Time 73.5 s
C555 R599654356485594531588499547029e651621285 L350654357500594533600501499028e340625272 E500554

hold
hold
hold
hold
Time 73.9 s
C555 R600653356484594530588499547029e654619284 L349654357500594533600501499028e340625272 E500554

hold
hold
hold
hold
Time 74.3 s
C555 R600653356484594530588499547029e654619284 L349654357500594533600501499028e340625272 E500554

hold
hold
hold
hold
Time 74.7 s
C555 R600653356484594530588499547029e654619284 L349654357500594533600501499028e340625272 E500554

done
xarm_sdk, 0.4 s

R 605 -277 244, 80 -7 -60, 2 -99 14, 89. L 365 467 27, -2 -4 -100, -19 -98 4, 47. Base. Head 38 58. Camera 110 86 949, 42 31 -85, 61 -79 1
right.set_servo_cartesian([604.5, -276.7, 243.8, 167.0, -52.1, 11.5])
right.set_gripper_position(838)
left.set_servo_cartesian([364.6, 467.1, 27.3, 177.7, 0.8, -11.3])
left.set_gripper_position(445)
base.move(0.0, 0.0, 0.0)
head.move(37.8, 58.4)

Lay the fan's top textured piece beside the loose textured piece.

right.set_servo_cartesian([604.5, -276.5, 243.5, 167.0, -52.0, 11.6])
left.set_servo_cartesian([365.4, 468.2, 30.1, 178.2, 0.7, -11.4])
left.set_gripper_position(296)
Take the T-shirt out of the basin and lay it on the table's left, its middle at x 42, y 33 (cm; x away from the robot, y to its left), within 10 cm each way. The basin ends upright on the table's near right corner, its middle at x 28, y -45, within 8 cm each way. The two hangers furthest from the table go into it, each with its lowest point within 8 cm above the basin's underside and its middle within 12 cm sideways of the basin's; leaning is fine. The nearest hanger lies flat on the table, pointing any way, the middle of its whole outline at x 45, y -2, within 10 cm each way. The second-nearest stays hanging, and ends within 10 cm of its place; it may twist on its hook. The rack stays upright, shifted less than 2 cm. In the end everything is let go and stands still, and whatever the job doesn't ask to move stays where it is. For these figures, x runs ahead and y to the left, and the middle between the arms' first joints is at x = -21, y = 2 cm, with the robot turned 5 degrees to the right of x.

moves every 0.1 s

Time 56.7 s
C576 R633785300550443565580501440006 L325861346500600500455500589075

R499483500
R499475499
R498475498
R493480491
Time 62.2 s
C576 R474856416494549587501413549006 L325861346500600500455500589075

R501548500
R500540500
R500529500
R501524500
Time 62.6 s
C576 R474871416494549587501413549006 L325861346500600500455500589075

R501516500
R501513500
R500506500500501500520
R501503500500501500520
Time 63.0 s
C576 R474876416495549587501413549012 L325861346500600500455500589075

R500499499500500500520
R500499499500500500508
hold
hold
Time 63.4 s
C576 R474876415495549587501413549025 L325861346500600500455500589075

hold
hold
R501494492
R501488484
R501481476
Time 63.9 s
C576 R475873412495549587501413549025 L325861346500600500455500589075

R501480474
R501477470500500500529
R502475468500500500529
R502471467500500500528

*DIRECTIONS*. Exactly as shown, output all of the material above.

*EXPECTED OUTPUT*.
Time 73.5 s
C555 R599654356485594531588499547029e651621285 L350654357500594533600501499028e340625272 E500554

hold
hold
hold
hold
Time 73.9 s
C555 R600653356484594530588499547029e654619284 L349654357500594533600501499028e340625272 E500554

hold
hold
hold
hold
Time 74.3 s
C555 R600653356484594530588499547029e654619284 L349654357500594533600501499028e340625272 E500554

hold
hold
hold
hold
Time 74.7 s
C555 R600653356484594530588499547029e654619284 L349654357500594533600501499028e340625272 E500554

done
xarm_sdk, 0.4 s

R 605 -277 244, 80 -7 -60, 2 -99 14, 89. L 365 467 27, -2 -4 -100, -19 -98 4, 47. Base. Head 38 58. Camera 110 86 949, 42 31 -85, 61 -79 1
right.set_servo_cartesian([604.5, -276.7, 243.8, 167.0, -52.1, 11.5])
right.set_gripper_position(838)
left.set_servo_cartesian([364.6, 467.1, 27.3, 177.7, 0.8, -11.3])
left.set_gripper_position(445)
base.move(0.0, 0.0, 0.0)
head.move(37.8, 58.4)

Lay the fan's top textured piece beside the loose textured piece.

right.set_servo_cartesian([604.5, -276.5, 243.5, 167.0, -52.0, 11.6])
left.set_servo_cartesian([365.4, 468.2, 30.1, 178.2, 0.7, -11.4])
left.set_gripper_position(296)
Take the T-shirt out of the basin and lay it on the table's left, its middle at x 42, y 33 (cm; x away from the robot, y to its left), within 10 cm each way. The basin ends upright on the table's near right corner, its middle at x 28, y -45, within 8 cm each way. The two hangers furthest from the table go into it, each with its lowest point within 8 cm above the basin's underside and its middle within 12 cm sideways of the basin's; leaning is fine. The nearest hanger lies flat on the table, pointing any way, the middle of its whole outline at x 45, y -2, within 10 cm each way. The second-nearest stays hanging, and ends within 10 cm of its place; it may twist on its hook. The rack stays upright, shifted less than 2 cm. In the end everything is let go and stands still, and whatever the job doesn't ask to move stays where it is. For these figures, x runs ahead and y to the left, and the middle between the arms' first joints is at x = -21, y = 2 cm, with the robot turned 5 degrees to the right of x.

moves every 0.1 s

Time 56.7 s
C576 R633785300550443565580501440006 L325861346500600500455500589075

R499483500
R499475499
R498475498
R493480491
Time 62.2 s
C576 R474856416494549587501413549006 L325861346500600500455500589075

R501548500
R500540500
R500529500
R501524500
Time 62.6 s
C576 R474871416494549587501413549006 L325861346500600500455500589075

R501516500
R501513500
R500506500500501500520
R501503500500501500520
Time 63.0 s
C576 R474876416495549587501413549012 L325861346500600500455500589075

R500499499500500500520
R500499499500500500508
hold
hold
Time 63.4 s
C576 R474876415495549587501413549025 L325861346500600500455500589075

hold
hold
R501494492
R501488484
R501481476
Time 63.9 s
C576 R475873412495549587501413549025 L325861346500600500455500589075

R501480474
R501477470500500500529
R502475468500500500529
R502471467500500500528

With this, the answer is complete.